ROANOKE TIMES Copyright (c) 1996, Roanoke Times DATE: Saturday, March 23, 1996 TAG: 9603260010 SECTION: EDITORIAL PAGE: A-9 EDITION: METRO
THE HOUSE of Representatives disgraced itself Friday in a sudden frenzy to repeal a 2-year-old ban on assault weapons. Lawmakers sidestepped normal procedures to force a quick vote, the better to prove fealty to the National Rifle Association in an election year.
Right there doing its bidding were Virginia Reps. Bob Goodlatte, Rick Boucher and L.F. Payne, one Republican and two Democrats, a regular bipartisan coalition from this part of Virginia committed to preserving every American's right to bear a military-style assault weapon.
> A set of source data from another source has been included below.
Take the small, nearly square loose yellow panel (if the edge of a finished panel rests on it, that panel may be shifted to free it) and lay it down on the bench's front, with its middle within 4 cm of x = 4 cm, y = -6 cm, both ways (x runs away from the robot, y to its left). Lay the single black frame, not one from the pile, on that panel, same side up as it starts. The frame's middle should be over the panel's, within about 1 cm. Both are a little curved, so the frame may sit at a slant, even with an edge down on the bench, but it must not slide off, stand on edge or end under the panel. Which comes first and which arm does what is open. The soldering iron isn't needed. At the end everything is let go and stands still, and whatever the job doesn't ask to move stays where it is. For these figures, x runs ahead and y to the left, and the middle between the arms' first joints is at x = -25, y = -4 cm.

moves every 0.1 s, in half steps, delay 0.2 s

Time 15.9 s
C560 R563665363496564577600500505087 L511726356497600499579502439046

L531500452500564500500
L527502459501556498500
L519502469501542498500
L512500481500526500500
Next thing you know, if someone doesn't stop this anti-gun crowd, they'll be trying to outlaw sportsmen's howitzers.
"The [assault-weapons ban] bill passed; the American people wanted it," an angry Carolyn McCarthy told a packed congressional committee room. Her husband was killed and one son partially paralyzed when a deranged man with a 9-mm semiautomatic pistol mowed down passengers on a Long Island commuter train in 1993. "Why do we have to do this again?"
Why? C'mon, Mrs. McCarthy, you know why. Because the gun lobby wants us to. It made repeal of the ban its top legislative priority this year. And to many in Congress, what the gun lobby wants is more important than the wishes of the 70 percent of the American public who support the ban.
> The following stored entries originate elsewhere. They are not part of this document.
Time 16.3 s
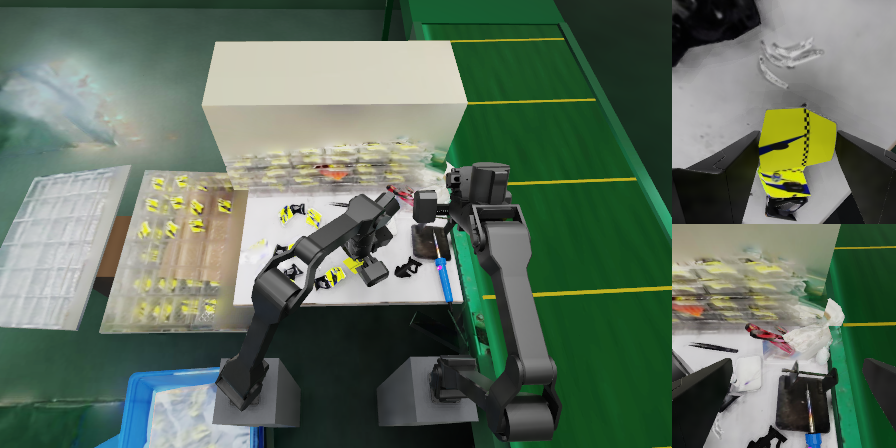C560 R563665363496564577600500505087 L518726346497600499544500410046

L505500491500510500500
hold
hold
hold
Supporters of repeal say that relatively few crimes are committed using the banned weapons. They fail to note that when these high-powered guns are used, their effect is devastating. Health professionals, left to try to repair the damage being wreaked by America's domestic arms race, say assault weapons are favored mostly by criminals, and it is extremely hard to save their victims.
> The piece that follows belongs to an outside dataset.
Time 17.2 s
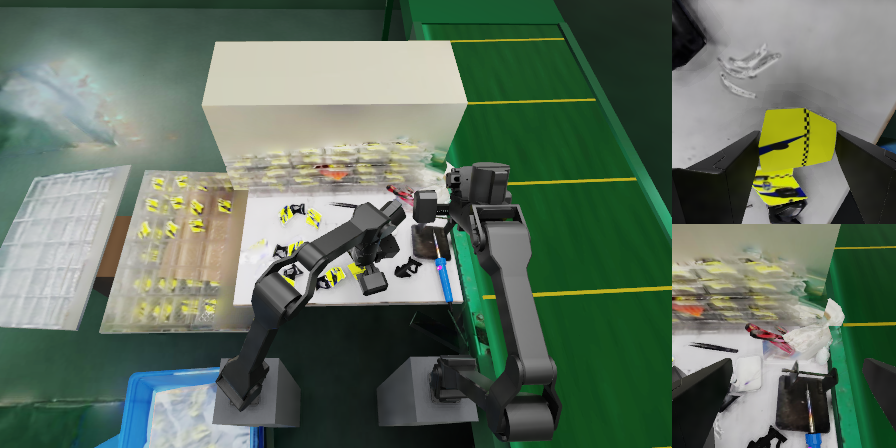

Supporters of repeal argue that the ban is based on a gun's superficial characteristics rather than its firepower, firing speed, accuracy or deadliness. If their concern is that the ban isn't as effective as it could be in identifying and getting the most lethal weapons off the streets, perhaps they'd rewrite the law to accomplish better what the current ban already is doing. In its first year, reports Attorney General Janet Reno, there was an 18 percent drop in the number of assault weapons traced to crimes.
Supporters of repeal insist the ban is mostly symbolic. They have a point. But what about their votes to repeal? As a matter of political reality, repeal may not even be taken up this year in the Senate. Opponents there promise a filibuster. Majority Leader Bob Dole, when his eye was on the GOP presidential nomination, promised the NRA last year that a repeal vote would be held. But now, with his eye on the general election, he's giving the bill low priority. There is, after all, that 70 percent of the public telling pollsters they favor the ban.
If, in spite of common sense, public safety and popular sentiment, the repeal should pass both houses of Congress, President Clinton has pledged to veto it. But even this modest measure of rational gun control may yet be blown away sometime. Like a cocked rifle in the distance ready to go off, catching its target unaware, repeal of the assault-weapons ban awaits more favorable political conditions. A violence-weary public should be alert to the danger.